身に覚えのない犯罪で自宅に警察が来る。実はこれに類する出来事は過去にも起きていた。12年には、マルウェアに感染し遠隔操作されたパソコンなどから、無差別殺人予告や幼稚園・小学校への襲撃予告が次々に送られた。無関係の4人が誤認逮捕される事件に発展している。
筆者も当時、事件の真相解明に向けてマルウェア解析などで捜査に協力しており、強く記憶に残っている。あのとき狙われたのはパソコンだった。今、同じ構図がパソコンの外にまで広がっている。
先の男性の自宅で乗っ取られていたのは、各家庭にある、インターネットにつなぐための「ルーター」だった。マルウェアと聞けば、パソコンやスマートフォンに感染するものを思い浮かべる人が多い。だが攻撃者が狙う対象は、いまやパソコンだけにとどまらない。
家庭やオフィスの「ネットにつながる機器」そのものを乗っ取る攻撃が、ひそかに数を増やしている。ルーター、防犯カメラ、録画機、テレビに挿す小さな端末。まとめて「IoT」(Internet of Things=モノのインターネット)機器と呼ばれるこれらは、今ではどの家庭にもいくつかはあるだろう。

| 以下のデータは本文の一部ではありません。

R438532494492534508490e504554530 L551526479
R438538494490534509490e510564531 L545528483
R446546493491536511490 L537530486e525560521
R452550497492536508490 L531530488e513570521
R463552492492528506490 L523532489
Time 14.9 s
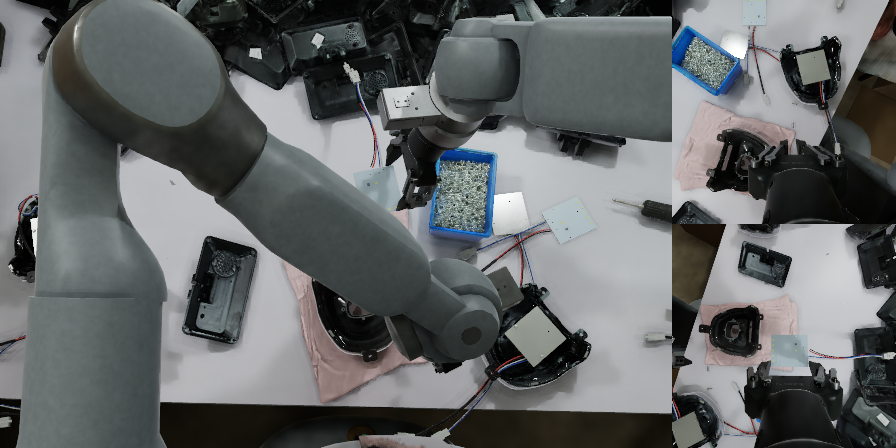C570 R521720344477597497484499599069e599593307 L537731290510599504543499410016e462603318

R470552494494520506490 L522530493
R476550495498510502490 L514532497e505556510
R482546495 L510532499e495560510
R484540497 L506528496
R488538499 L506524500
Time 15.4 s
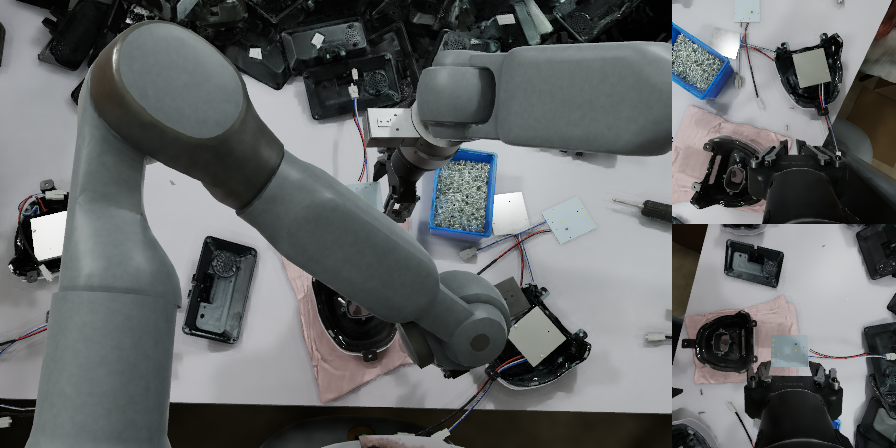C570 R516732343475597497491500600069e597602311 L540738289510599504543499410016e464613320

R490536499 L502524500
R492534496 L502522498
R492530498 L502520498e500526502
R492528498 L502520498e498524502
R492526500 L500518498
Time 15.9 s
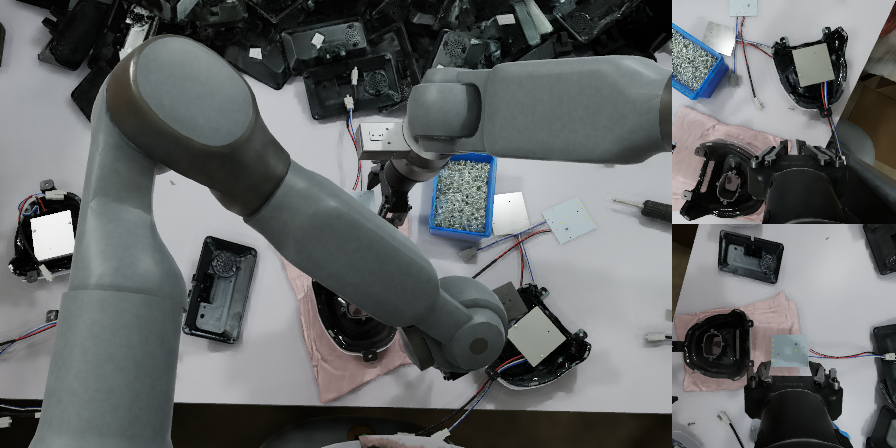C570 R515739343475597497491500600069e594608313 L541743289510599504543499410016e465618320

攻撃の対象は意外なところにまで広がっている。海外では、カジノに置かれた水槽のスマート温度計がハッキングされ、そこを足がかりに顧客データが盗まれた例がある。大学のキャンパスでは、感染した自動販売機やスマート電球が大量の通信を発生させ、学内のインターネットを麻痺させた。
冷蔵庫がスパムメールの発信源になっていたと一部のセキュリティベンダーから報告された例もある。「こんなものまで」と思うような機器が、現にサイバー攻撃に巻き込まれてきた。
◎「こんなものまで?」サイバー攻撃の踏み台やターゲットとなったIoT機器の事例
IoT機器が踏み台や侵入口にされた事例を中心に抜粋。機器自体が直接被害を受けた事例や検証も一部含めた。無防備な機器は被害を受けるだけでなく、踏み台にもされうる(画像:筆者提供)
被害は機器の乗っ取りだけにとどまらない。防犯カメラや見守りカメラの映像がインターネットから覗かれる問題は何年も前から繰り返し報告されており、今この瞬間も多数のカメラが丸見えのまま放置されているとみられる。
25年のある調査では、外部からアクセスできる状態のカメラが国内だけで数千台見つかった。保育園で園児が着替える姿や、自宅のリビングの映像まで含まれていたケースも報じられている。原因はパスワード未設定や公開設定の誤りなど、いずれも入り口が開けっ放しだったことにある。こうした脆弱な機器は、映像を見られるだけでなく攻撃の踏み台にもされうる。
なぜ狙われ、なぜ気づけないのか
IoT機器が狙われるようになった背景には、複数の事情が重なっている。パソコンやスマートフォンの守りは、この十数年で格段に固くなった。一方で、ネットワーク環境は家庭の隅々にまで行き渡り、インターネットにつながる機器の数そのものが爆発的に増えた。攻撃者の目には、守りが手薄なまま大量に放置された機器の群れが映っている。